Read The Survivor Online

Authors: Thomas Keneally

The Survivor (32 page)

The pit was marked by a windlass and four red flags on bamboo. A small petrol-motored winch chuffed unattended. Beyond the windlass, a sailor with a hand-model radio waited for communiques from below.

“The edges are presumed to be firm,” said the lieutenant. “But don't go too close.”

At once the cameramen danced forward for footage of the burial pit. Hammond and his brothers stretched their necks for a view, on one side, of the blue-white terraces and, on the other, of the straight, blue-grained depth that was the wall. Ramsey and Belle edged least of all, taking quick, wary squints that sensed but did not verify a hint of fluorescence at the bottom, where the digging soundlessly went on.

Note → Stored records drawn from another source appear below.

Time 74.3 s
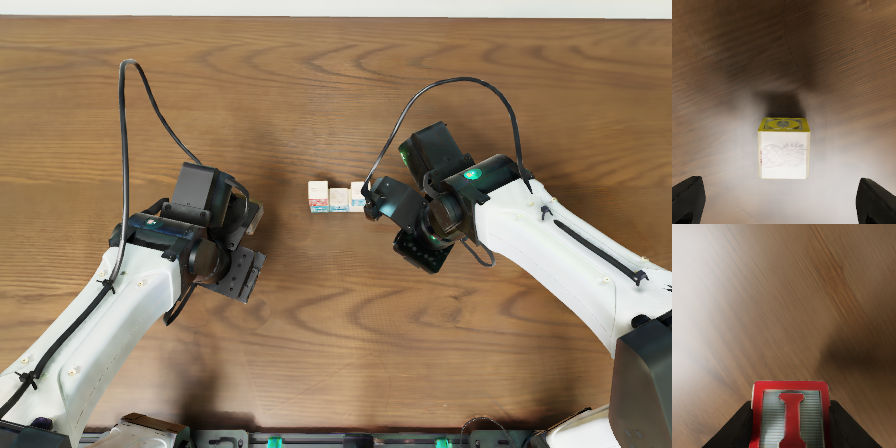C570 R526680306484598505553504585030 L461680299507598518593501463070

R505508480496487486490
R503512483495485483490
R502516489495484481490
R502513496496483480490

The officer called across the mouth. “Anything?”

“Nothing, sir.”

He came to Belle's side and within earshot of Ramsey. “We can't afford to be too hopeful. I hope you don't mind those people.…” He gestured obliquely at the pressmen. “I suppose it's their version of reverence. But things are being done better down below.”

Belle nodded. Weak in the knees, cringing within, Ramsey still heeded how the slow, weighty nod signified grief in the fibre, grief taken in and made so intimately part of her essence that tears were beside the point.

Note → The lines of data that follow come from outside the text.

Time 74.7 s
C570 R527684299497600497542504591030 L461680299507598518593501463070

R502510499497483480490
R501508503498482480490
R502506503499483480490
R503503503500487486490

Awed by her, the lieutenant led the press team back to the edges of the site and left both mourners huddled in remembrance. Forced thus to take his passive part in the tableau, Ramsey listened to the murmur of shutter mechanisms somewhere behind him. In the name of networks, the pious moment was recorded.

“Belle,” said Ramsey, forestalled by the whirring voice of public opinion at his back from speaking as ironically as he should, “do you think, perhaps, after all this, you ought to take a rest indoors?”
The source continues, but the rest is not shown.